Chamada: O que uma futurista dos anos 90 tem a ensinar sobre o comportamento do viajante de hoje? Descubra como 10 macrotendências clássicas explicam o mercado atual.
No dinamismo do mercado atual, é comum vermos empresas correndo atrás de “modismos” tecnológicos e novas nomenclaturas de marketing.
No entanto, os grandes players do turismo sabem que, enquanto as ferramentas mudam, as motivações humanas profundas permanecem as mesmas.
É por isso que eu gosto de visitar estudos clássicos: para entender o que é passageiro e o que é perene.
Um dos casos mais emblemáticos é o de Faith Popcorn, a renomada futurista americana conhecida como a “Nostradamus do Marketing”. Na virada do milênio, ela identificou tendências de consumo irrefutáveis que continuam a ditar as regras do jogo (POPCORN, 1991; 1996; 2000).
Para provar que o bom marketing é atemporal, selecionei Veja como elas explicam o comportamento do seu cliente hoje:
1. Encasulamento (Cocooning)
O conceito original: O impulso do consumidor de se isolar do ambiente externo negativo e buscar refúgio na segurança e no conforto do lar.
No turismo atual: O encasulamento gerou o boom das hospedagens estilo Anywhere Office e de isolamento geográfico completo (cabanas isoladas no meio da natureza, glampings de luxo, vilas privativas de Airbnb, ou os RVs/motor homes). O turista quer viajar, mas quer o controle absoluto de sua bolha de segurança, privacidade e conforto.
2. Aventura da Fantasia (Fantasy Adventure)
O conceito original: A busca por escapes físicos e emocionais intensos e aventureiros, porém controlados e sem riscos reais à integridade física.
No turismo atual: É a engrenagem por trás do uso de Realidade Virtual (VR) e Realidade Aumentada (AR) no setor. Enquanto a VR permite ao cliente “testar” e imergir em um destino ou hotel antes mesmo de fechar o pacote, a AR sobrepõe dados históricos e gamificação em museus e rotas urbanas, transformando uma simples caminhada em uma jornada interativa e memorável.
3. Pequenas Indulgências (Small Indulgences)
O conceito original: O hábito de se recompensar com pequenos luxos acessíveis para aliviar o estresse diário, diante da impossibilidade de grandes gastos.
No turismo atual: Explica a alta na procura por “micro experiências de luxo”. O viajante pode não comprar uma viagem de um mês pela Europa, mas ele economiza para passar um fim de semana em um hotel boutique premium na sua própria região, pagar por um menu degustação exclusivo assinado por um chef renomado ou fechar um day use em um spa de alto padrão.
4. Egonomia (Egonomics)
O conceito original: A obsessão do cliente em ser reconhecido como um indivíduo único, exigindo personalização extrema e rejeitando a massificação.

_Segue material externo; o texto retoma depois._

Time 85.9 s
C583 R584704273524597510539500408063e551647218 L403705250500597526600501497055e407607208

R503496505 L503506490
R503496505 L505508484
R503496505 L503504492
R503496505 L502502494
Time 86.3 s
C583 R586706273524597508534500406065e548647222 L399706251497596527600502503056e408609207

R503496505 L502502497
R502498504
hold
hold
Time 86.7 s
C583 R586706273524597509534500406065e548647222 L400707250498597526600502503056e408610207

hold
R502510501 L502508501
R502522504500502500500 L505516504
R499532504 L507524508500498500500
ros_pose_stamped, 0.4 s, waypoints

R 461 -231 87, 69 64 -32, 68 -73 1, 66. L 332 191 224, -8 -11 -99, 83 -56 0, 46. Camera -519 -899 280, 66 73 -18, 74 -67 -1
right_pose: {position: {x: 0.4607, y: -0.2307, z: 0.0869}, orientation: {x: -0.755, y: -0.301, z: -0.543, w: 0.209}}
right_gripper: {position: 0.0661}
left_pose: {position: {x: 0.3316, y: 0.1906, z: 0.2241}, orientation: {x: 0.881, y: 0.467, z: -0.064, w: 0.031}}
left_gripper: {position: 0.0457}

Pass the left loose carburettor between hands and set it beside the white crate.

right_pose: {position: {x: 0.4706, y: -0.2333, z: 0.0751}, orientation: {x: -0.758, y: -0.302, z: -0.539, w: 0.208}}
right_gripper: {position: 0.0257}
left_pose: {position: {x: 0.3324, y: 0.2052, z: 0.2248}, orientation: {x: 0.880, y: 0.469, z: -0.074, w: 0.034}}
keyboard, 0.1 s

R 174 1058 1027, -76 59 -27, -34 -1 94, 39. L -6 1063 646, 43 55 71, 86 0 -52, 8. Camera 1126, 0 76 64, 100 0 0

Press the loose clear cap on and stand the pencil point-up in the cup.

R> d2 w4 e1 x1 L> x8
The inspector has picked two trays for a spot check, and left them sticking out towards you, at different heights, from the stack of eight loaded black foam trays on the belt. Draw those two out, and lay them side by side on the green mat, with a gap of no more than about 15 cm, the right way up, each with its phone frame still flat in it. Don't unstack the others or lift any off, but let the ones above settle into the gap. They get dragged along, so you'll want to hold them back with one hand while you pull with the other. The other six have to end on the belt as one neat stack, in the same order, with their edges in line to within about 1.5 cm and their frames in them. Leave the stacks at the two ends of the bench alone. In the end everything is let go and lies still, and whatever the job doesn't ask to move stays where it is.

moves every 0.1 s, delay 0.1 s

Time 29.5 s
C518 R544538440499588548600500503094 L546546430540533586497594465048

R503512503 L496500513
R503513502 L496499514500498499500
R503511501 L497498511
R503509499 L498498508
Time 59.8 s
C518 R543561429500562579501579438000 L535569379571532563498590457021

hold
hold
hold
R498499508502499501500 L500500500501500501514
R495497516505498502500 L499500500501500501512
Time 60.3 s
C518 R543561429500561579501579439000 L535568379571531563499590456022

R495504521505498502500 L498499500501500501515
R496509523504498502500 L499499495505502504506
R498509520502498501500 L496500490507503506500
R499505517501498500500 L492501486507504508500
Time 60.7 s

No turismo atual: É a base das viagens forfait (totalmente customizadas) e dos chamados Elopement Weddings (casamentos intimistas celebrados em cenários paradisíacos apenas para o casal ou pouquíssimos convidados). O cliente não aceita mais roteiros de prateleira; ele quer uma engenharia de serviços desenhada sob medida para o seu estilo de vida.
5. Saque (Cashing Out)
O conceito original: O desejo de desacelerar, escapar do ritmo frenético das metrópoles e buscar um estilo de vida mais simples, voltado à natureza.
No turismo atual: É o combustível do Turismo de Aventura, do Cicloturismo e do Slow Travel. A proliferação de grupos de corrida de rua, ciclistas de mountain bike e viajantes que buscam destinos rurais mostra que o turista usa a viagem como um manifesto de desconexão e resgate do seu próprio ritmo biológico.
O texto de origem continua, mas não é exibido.